Purbaya Siapkan Aturan Baru, Perhiasan Emas Berat Tertentu Bakal Kena Bea Keluar
Menteri Keuangan, Purbaya Yudhi Sadewa menyiapkan perubahan aturan untuk memperketat ekspor perhiasan emas. Perhiasan emas dengan berat tertentu nantinya akan dikenakan bea keluar.
Kebijakan ini disiapkan pemerintah untuk menutup celah penyelundupan emas melalui modus mengubah emas menjadi perhiasan sebelum dibawa ke luar negeri. Purbaya menuturkan, pelaku penyelundupan selama ini dapat mengakali kewajiban bea keluar dengan mengekspor emas dalam bentuk perhiasan.
“Mereka akan merubah sebagian, mengakali dengan ekspornya dalam bentuk perhiasan,” kata Purbaya dalam konferensi pers di kantor Bea Cukai Soekarno-Hatta, Tangerang, Kamis (13/8).
Menurut dia, modus tersebut dilakukan dengan membentuk emas menjadi perhiasan secara sederhana agar dapat dikategorikan sebagai produk perhiasan saat diekspor.
“Kadang-kadang perhiasannya asal-asalan yang penting mereka ekspor emas. Karena tertangkapnya di sini 1 kilo dibilang kalung, 1 kilo cuma dicap-cap gampang terus mereka bilang itu kalung,” katanya.
Untuk mencegah praktik tersebut, Purbaya mengatakan Kementerian Keuangan akan mengubah aturan terkait ekspor perhiasan emas. Dengan aturan baru tersebut, perhiasan dengan berat tertentu juga akan dikenakan pungutan ekspor.
“Nanti kita akan perketat lagi dengan merubah peraturan Kementerian Keuangan supaya perhiasan pun yang dengan berat tertentu akan kena pajak ekspor juga,” kata Purbaya.
Purbaya mengatakan, langkah tersebut diperlukan karena penerimaan dari bea keluar emas saat ini hampir tidak ada. Menurut dia, minimnya ekspor emas melalui jalur legal membuat penerimaan negara dari pungutan tersebut hampir nol.
“Karena bea keluar itu hampir enggak ada ekspor emas di jalur yang legal yang ini. Jadi kalau kita lihat income-nya hampir nol dari situ,” katanya.

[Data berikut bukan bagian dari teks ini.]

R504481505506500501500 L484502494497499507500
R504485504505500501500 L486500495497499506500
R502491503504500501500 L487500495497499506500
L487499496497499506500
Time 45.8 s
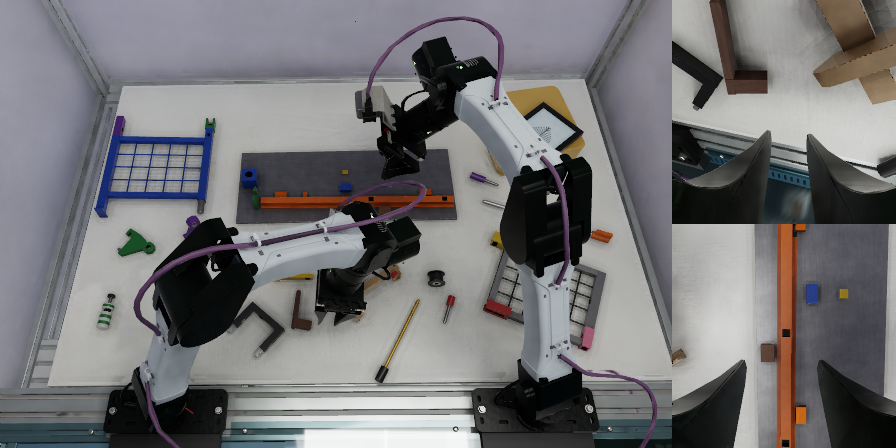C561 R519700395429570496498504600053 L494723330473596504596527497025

Dia menegaskan, penerimaan dari bea keluar emas juga belum dapat diandalkan untuk menutup kekurangan penerimaan kepabeanan dan cukai.

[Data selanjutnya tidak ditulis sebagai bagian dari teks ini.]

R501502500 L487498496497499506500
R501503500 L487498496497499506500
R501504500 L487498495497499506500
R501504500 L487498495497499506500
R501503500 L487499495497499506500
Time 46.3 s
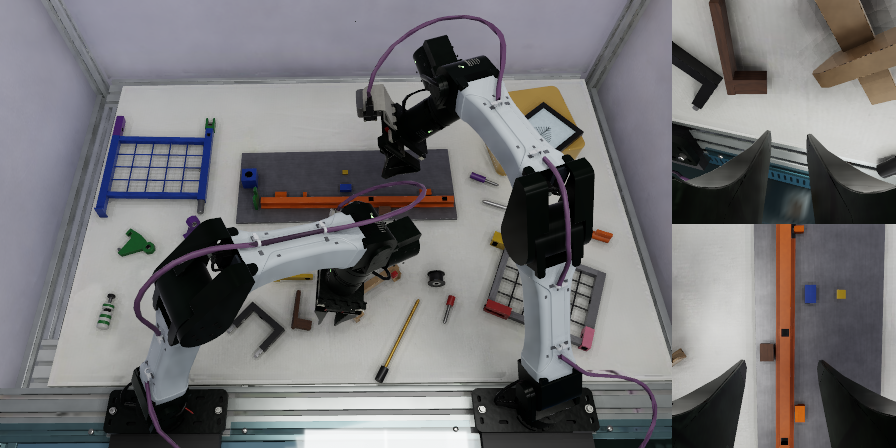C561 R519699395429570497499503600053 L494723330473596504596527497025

“Enggak bisa. Hampir nol dari situ, yang terdaftar ekspornya nol kira-kira gitu,” kata Purbaya.
Pada kesempatan yang sama, Direktur Jenderal Bea dan Cukai, Djaka Budhi Utama menyatakan, akan terus menelusuri sumber emas yang diselundupkan. Menurut dia, emas tersebut sebagian besar diduga berasal dari lokasi yang tidak memiliki izin usaha pertambangan.
“Karena itu sebagian besar dari tempat yang tidak ada izin usaha pertambangannya, mereka tidak bisa mengurus LS namanya, kemudian tidak bisa mengurus BK dari bea keluar,” kata Djaka.
Pemerintah menduga praktik penyelundupan emas tersebut berkaitan dengan pertambangan emas tanpa izin (PETI). Bea Cukai bersama Bareskrim Polri dan Kementerian ESDM akan menelusuri rantai penyelundupan mulai dari sumber emas hingga jalur keluar Indonesia.